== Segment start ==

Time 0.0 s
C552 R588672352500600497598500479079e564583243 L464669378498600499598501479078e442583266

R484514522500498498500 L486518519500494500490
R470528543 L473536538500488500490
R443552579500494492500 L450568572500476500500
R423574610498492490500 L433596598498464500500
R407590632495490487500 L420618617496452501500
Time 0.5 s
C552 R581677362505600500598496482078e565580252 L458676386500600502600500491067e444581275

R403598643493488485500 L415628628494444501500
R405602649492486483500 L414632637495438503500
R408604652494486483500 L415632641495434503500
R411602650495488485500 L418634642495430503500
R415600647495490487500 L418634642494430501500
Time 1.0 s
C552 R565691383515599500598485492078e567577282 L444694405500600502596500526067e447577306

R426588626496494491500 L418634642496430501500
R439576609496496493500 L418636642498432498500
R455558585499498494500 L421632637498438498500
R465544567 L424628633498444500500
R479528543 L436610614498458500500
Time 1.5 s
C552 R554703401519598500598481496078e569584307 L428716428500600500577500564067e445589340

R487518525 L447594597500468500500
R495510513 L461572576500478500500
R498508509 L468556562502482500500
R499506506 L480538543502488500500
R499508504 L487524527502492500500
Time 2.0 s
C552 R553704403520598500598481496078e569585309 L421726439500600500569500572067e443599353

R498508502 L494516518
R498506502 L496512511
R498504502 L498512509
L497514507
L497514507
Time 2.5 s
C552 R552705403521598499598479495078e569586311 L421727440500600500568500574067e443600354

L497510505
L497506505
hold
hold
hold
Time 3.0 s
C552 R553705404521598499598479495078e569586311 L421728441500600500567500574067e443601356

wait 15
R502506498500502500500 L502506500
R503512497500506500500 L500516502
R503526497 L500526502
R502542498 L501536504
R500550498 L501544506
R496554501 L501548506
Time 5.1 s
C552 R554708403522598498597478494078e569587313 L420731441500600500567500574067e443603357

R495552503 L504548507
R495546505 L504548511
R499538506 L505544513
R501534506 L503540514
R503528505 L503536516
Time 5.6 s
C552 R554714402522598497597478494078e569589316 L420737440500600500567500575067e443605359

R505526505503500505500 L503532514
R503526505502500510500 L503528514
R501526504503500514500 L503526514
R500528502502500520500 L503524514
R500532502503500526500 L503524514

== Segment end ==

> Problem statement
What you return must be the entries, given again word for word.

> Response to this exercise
Time 0.0 s
C552 R588672352500600497598500479079e564583243 L464669378498600499598501479078e442583266

R484514522500498498500 L486518519500494500490
R470528543 L473536538500488500490
R443552579500494492500 L450568572500476500500
R423574610498492490500 L433596598498464500500
R407590632495490487500 L420618617496452501500
Time 0.5 s
C552 R581677362505600500598496482078e565580252 L458676386500600502600500491067e444581275

R403598643493488485500 L415628628494444501500
R405602649492486483500 L414632637495438503500
R408604652494486483500 L415632641495434503500
R411602650495488485500 L418634642495430503500
R415600647495490487500 L418634642494430501500
Time 1.0 s
C552 R565691383515599500598485492078e567577282 L444694405500600502596500526067e447577306

R426588626496494491500 L418634642496430501500
R439576609496496493500 L418636642498432498500
R455558585499498494500 L421632637498438498500
R465544567 L424628633498444500500
R479528543 L436610614498458500500
Time 1.5 s
C552 R554703401519598500598481496078e569584307 L428716428500600500577500564067e445589340

R487518525 L447594597500468500500
R495510513 L461572576500478500500
R498508509 L468556562502482500500
R499506506 L480538543502488500500
R499508504 L487524527502492500500
Time 2.0 s
C552 R553704403520598500598481496078e569585309 L421726439500600500569500572067e443599353

R498508502 L494516518
R498506502 L496512511
R498504502 L498512509
L497514507
L497514507
Time 2.5 s
C552 R552705403521598499598479495078e569586311 L421727440500600500568500574067e443600354

L497510505
L497506505
hold
hold
hold
Time 3.0 s
C552 R553705404521598499598479495078e569586311 L421728441500600500567500574067e443601356

wait 15
R502506498500502500500 L502506500
R503512497500506500500 L500516502
R503526497 L500526502
R502542498 L501536504
R500550498 L501544506
R496554501 L501548506
Time 5.1 s
C552 R554708403522598498597478494078e569587313 L420731441500600500567500574067e443603357

R495552503 L504548507
R495546505 L504548511
R499538506 L505544513
R501534506 L503540514
R503528505 L503536516
Time 5.6 s
C552 R554714402522598497597478494078e569589316 L420737440500600500567500575067e443605359

R505526505503500505500 L503532514
R503526505502500510500 L503528514
R501526504503500514500 L503526514
R500528502502500520500 L503524514
R500532502503500526500 L503524514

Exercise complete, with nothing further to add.